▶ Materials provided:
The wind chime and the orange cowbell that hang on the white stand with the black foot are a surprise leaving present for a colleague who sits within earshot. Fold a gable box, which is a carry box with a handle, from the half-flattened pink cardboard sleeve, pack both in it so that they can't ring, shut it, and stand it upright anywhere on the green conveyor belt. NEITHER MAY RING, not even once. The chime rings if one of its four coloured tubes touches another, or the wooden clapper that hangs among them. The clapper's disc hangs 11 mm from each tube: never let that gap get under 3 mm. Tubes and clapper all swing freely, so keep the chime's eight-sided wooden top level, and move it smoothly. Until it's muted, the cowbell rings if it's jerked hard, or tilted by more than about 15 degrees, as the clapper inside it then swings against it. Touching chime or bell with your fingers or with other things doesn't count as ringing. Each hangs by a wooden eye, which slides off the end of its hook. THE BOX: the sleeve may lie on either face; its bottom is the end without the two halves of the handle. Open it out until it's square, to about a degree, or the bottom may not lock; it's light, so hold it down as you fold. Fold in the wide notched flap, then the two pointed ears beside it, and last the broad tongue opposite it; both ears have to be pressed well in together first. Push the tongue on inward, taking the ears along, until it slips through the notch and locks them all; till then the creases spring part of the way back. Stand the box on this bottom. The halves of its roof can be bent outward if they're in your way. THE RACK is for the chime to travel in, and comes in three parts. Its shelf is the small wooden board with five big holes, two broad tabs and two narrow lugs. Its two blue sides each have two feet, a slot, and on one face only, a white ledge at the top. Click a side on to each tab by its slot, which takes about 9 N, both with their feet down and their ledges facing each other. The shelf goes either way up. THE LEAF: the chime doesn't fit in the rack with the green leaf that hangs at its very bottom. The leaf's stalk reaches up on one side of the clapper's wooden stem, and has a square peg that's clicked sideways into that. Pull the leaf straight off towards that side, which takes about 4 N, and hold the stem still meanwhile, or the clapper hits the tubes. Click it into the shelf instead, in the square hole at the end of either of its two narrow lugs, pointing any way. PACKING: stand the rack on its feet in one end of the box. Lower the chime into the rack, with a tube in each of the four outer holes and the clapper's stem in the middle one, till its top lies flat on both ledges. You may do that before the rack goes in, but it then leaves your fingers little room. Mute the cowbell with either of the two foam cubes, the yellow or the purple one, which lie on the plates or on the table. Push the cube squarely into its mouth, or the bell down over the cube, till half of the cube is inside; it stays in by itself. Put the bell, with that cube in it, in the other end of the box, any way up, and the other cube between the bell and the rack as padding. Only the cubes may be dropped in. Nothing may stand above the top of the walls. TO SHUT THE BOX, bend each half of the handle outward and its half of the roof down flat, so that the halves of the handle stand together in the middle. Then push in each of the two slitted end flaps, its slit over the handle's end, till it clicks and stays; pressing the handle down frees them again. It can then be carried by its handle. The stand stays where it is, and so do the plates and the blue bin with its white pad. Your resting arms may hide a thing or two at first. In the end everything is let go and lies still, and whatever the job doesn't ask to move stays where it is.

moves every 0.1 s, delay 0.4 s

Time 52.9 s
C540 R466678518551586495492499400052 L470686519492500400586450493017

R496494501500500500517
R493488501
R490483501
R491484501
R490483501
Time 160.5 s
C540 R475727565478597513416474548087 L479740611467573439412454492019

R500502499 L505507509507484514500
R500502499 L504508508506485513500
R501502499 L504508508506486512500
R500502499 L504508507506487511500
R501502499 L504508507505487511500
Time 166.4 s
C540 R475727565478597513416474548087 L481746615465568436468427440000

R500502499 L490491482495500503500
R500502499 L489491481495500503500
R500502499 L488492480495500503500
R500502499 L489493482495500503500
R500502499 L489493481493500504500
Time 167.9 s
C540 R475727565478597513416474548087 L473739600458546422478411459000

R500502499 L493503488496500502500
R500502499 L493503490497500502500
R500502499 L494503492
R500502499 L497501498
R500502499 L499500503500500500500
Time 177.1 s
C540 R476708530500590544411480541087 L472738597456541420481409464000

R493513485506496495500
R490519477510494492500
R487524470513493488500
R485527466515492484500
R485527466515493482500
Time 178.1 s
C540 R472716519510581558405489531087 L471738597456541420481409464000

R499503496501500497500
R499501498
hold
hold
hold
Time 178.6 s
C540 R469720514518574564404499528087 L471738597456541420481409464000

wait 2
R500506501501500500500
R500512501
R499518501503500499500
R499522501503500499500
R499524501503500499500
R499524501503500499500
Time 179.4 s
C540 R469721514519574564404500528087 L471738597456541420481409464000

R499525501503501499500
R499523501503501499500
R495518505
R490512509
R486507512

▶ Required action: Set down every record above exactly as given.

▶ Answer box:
The wind chime and the orange cowbell that hang on the white stand with the black foot are a surprise leaving present for a colleague who sits within earshot. Fold a gable box, which is a carry box with a handle, from the half-flattened pink cardboard sleeve, pack both in it so that they can't ring, shut it, and stand it upright anywhere on the green conveyor belt. NEITHER MAY RING, not even once. The chime rings if one of its four coloured tubes touches another, or the wooden clapper that hangs among them. The clapper's disc hangs 11 mm from each tube: never let that gap get under 3 mm. Tubes and clapper all swing freely, so keep the chime's eight-sided wooden top level, and move it smoothly. Until it's muted, the cowbell rings if it's jerked hard, or tilted by more than about 15 degrees, as the clapper inside it then swings against it. Touching chime or bell with your fingers or with other things doesn't count as ringing. Each hangs by a wooden eye, which slides off the end of its hook. THE BOX: the sleeve may lie on either face; its bottom is the end without the two halves of the handle. Open it out until it's square, to about a degree, or the bottom may not lock; it's light, so hold it down as you fold. Fold in the wide notched flap, then the two pointed ears beside it, and last the broad tongue opposite it; both ears have to be pressed well in together first. Push the tongue on inward, taking the ears along, until it slips through the notch and locks them all; till then the creases spring part of the way back. Stand the box on this bottom. The halves of its roof can be bent outward if they're in your way. THE RACK is for the chime to travel in, and comes in three parts. Its shelf is the small wooden board with five big holes, two broad tabs and two narrow lugs. Its two blue sides each have two feet, a slot, and on one face only, a white ledge at the top. Click a side on to each tab by its slot, which takes about 9 N, both with their feet down and their ledges facing each other. The shelf goes either way up. THE LEAF: the chime doesn't fit in the rack with the green leaf that hangs at its very bottom. The leaf's stalk reaches up on one side of the clapper's wooden stem, and has a square peg that's clicked sideways into that. Pull the leaf straight off towards that side, which takes about 4 N, and hold the stem still meanwhile, or the clapper hits the tubes. Click it into the shelf instead, in the square hole at the end of either of its two narrow lugs, pointing any way. PACKING: stand the rack on its feet in one end of the box. Lower the chime into the rack, with a tube in each of the four outer holes and the clapper's stem in the middle one, till its top lies flat on both ledges. You may do that before the rack goes in, but it then leaves your fingers little room. Mute the cowbell with either of the two foam cubes, the yellow or the purple one, which lie on the plates or on the table. Push the cube squarely into its mouth, or the bell down over the cube, till half of the cube is inside; it stays in by itself. Put the bell, with that cube in it, in the other end of the box, any way up, and the other cube between the bell and the rack as padding. Only the cubes may be dropped in. Nothing may stand above the top of the walls. TO SHUT THE BOX, bend each half of the handle outward and its half of the roof down flat, so that the halves of the handle stand together in the middle. Then push in each of the two slitted end flaps, its slit over the handle's end, till it clicks and stays; pressing the handle down frees them again. It can then be carried by its handle. The stand stays where it is, and so do the plates and the blue bin with its white pad. Your resting arms may hide a thing or two at first. In the end everything is let go and lies still, and whatever the job doesn't ask to move stays where it is.

moves every 0.1 s, delay 0.4 s

Time 52.9 s
C540 R466678518551586495492499400052 L470686519492500400586450493017

R496494501500500500517
R493488501
R490483501
R491484501
R490483501
Time 160.5 s
C540 R475727565478597513416474548087 L479740611467573439412454492019

R500502499 L505507509507484514500
R500502499 L504508508506485513500
R501502499 L504508508506486512500
R500502499 L504508507506487511500
R501502499 L504508507505487511500
Time 166.4 s
C540 R475727565478597513416474548087 L481746615465568436468427440000

R500502499 L490491482495500503500
R500502499 L489491481495500503500
R500502499 L488492480495500503500
R500502499 L489493482495500503500
R500502499 L489493481493500504500
Time 167.9 s
C540 R475727565478597513416474548087 L473739600458546422478411459000

R500502499 L493503488496500502500
R500502499 L493503490497500502500
R500502499 L494503492
R500502499 L497501498
R500502499 L499500503500500500500
Time 177.1 s
C540 R476708530500590544411480541087 L472738597456541420481409464000

R493513485506496495500
R490519477510494492500
R487524470513493488500
R485527466515492484500
R485527466515493482500
Time 178.1 s
C540 R472716519510581558405489531087 L471738597456541420481409464000

R499503496501500497500
R499501498
hold
hold
hold
Time 178.6 s
C540 R469720514518574564404499528087 L471738597456541420481409464000

wait 2
R500506501501500500500
R500512501
R499518501503500499500
R499522501503500499500
R499524501503500499500
R499524501503500499500
Time 179.4 s
C540 R469721514519574564404500528087 L471738597456541420481409464000

R499525501503501499500
R499523501503501499500
R495518505
R490512509
R486507512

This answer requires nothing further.